Чудеса творили женщины. Из обычно проходной роли Микаэлы Татьяна Мазуренко одним лишь голосом ухитрилась сплести теплое и мягкое чудо. Неожиданно преобразилась вагнеровская дива Мариинки Млада Худолей - после недавно завоеванной Нормы она пела свою "небесную Аиду", как таяние Снегурочки, тоненьким голосом целомудренной девочки. Единодушно оценила Казань профессиональный подвиг молодой, но уже искушенной в премудростях мастерства певицы из Алматы Джамили Баспаковой: на следующий день после "Травиаты" ей пришлось петь Джильду вместо Екатерины Сюриной, не успевшей вовремя прилететь из Франции, голос-хамелеон Баспаковой то кажется драматическим меццо-сопрано, то его можно принять за легкую колоратуру, но если и порочная, кающаяся Виолетта, и не по-женски сильная Джильда вас в равной степени убеждают, значит, чудо все-таки имеет право на существование.

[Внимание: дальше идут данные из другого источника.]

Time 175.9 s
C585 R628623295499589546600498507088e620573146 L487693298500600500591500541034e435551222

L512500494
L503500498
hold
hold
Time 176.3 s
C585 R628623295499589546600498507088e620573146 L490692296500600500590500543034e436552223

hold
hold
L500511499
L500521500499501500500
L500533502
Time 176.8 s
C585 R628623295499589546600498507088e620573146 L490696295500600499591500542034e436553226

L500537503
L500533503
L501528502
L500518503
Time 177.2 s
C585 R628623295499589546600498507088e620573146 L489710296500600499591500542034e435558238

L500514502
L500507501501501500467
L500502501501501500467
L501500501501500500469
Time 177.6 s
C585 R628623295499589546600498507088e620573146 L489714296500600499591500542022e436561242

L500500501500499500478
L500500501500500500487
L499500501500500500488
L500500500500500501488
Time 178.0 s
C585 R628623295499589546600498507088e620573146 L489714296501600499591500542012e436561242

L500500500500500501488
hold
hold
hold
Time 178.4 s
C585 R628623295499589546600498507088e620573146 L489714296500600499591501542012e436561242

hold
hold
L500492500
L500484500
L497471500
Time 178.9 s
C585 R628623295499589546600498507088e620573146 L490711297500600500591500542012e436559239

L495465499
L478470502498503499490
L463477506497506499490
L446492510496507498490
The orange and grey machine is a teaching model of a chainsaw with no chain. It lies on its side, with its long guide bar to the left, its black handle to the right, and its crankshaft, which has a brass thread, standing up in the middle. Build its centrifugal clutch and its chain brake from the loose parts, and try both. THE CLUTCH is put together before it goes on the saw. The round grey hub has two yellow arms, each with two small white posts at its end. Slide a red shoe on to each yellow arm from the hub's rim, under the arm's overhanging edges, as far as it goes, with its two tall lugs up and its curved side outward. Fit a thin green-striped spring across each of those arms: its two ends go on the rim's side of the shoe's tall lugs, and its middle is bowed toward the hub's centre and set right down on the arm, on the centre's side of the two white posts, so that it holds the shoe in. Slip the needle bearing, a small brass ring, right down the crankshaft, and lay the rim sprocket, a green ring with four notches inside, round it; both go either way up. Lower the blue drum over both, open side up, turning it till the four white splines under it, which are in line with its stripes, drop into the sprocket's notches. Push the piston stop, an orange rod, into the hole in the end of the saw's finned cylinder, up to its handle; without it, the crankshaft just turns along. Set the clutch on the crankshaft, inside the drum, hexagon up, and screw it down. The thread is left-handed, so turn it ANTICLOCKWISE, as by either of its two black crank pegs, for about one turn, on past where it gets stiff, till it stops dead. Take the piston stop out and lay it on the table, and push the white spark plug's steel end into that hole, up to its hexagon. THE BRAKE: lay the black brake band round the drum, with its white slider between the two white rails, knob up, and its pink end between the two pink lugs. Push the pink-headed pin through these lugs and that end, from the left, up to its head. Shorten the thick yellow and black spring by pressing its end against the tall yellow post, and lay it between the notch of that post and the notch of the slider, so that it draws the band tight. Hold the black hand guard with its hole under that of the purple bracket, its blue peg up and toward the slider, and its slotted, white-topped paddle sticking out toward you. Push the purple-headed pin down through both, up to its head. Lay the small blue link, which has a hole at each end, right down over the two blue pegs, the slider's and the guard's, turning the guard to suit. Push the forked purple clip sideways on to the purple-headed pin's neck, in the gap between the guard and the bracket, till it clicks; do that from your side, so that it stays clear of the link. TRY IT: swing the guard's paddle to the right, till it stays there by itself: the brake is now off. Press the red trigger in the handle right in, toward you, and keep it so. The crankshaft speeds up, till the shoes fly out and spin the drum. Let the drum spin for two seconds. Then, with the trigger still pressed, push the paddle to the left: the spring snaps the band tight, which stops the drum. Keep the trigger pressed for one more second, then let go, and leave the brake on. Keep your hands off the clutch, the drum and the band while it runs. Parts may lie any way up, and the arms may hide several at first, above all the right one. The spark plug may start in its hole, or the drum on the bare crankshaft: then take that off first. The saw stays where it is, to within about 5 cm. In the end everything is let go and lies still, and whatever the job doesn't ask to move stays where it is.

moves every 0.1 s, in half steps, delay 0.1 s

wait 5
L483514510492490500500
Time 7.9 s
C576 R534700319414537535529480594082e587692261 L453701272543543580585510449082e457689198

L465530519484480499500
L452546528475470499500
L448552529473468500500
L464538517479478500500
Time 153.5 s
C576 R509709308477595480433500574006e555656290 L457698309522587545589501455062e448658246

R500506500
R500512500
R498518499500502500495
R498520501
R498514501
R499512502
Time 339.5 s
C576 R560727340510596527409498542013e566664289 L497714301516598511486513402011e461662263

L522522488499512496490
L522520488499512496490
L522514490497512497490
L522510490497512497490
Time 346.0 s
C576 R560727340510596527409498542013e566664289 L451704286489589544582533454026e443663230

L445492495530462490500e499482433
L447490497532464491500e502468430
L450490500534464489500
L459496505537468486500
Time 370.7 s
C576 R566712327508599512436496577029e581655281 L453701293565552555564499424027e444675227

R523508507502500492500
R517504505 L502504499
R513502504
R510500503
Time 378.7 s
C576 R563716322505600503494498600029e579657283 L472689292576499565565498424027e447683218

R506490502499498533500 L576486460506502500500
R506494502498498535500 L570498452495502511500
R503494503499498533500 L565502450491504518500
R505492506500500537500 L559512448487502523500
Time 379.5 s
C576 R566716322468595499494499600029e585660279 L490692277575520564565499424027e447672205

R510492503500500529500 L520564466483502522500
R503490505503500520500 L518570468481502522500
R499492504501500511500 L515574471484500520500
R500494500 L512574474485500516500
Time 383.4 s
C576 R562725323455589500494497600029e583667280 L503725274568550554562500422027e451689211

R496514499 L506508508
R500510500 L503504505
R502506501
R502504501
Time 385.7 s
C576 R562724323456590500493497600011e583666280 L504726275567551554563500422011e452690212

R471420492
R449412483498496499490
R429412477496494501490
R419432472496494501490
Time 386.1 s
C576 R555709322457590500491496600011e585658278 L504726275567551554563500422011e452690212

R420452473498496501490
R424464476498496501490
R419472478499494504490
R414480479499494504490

Меццовый трон фестиваля целиком и полностью предназначался Юлии Герцевой, но взошли на него другие. Один к одному эта петербургская певица, солистка Театра Мусоргского, представляет собой оперный аналог Анастасии Волочковой - переизбыток совершенной русалочьей красоты в отсутствие тепла и темперамента: и ее высокомерная аристократка Кармен, и бесчувственная манекенщица Амнерис странным образом оставляли равнодушным. Виртуозная, обаятельная и интеллигентная специалистка по россиниевскому стилю Мария Горцевская до блеска отполировала свою Розину. А от мощного меццо Маргариты Некрасовой (Новая Опера) в Реквиеме веяло мистической жутью древних заклинаний.

Крепкая оборона казанского баритонового десанта, на сей раз, кое-где была прорвана: Михаил Дьяков из Большого был видным и благозвучным князем Елецким, но не выдержал роли Жермона ни вокально, ни сценически; отличный петербургский певец из Театра Мусоргского Юрий Ившин, несмотря на интересную трактовку образа Риголетто, то и дело расходился с оркестром: не было прежней филигранности и легкости в россиниевском Фигаро Владимира Самсонова. Наибольшее впечатление производил Юрий Нечаев - до обидного поздно вырвавшись из Большого театра на Запад, он недавно сменил драматическую силовую манеру на умный, экономичный звук, отчего и его Томский, и особенно Амонасро выиграли в психологической многогранности, да и чисто вокально это звучит гораздо убедительней и красивей.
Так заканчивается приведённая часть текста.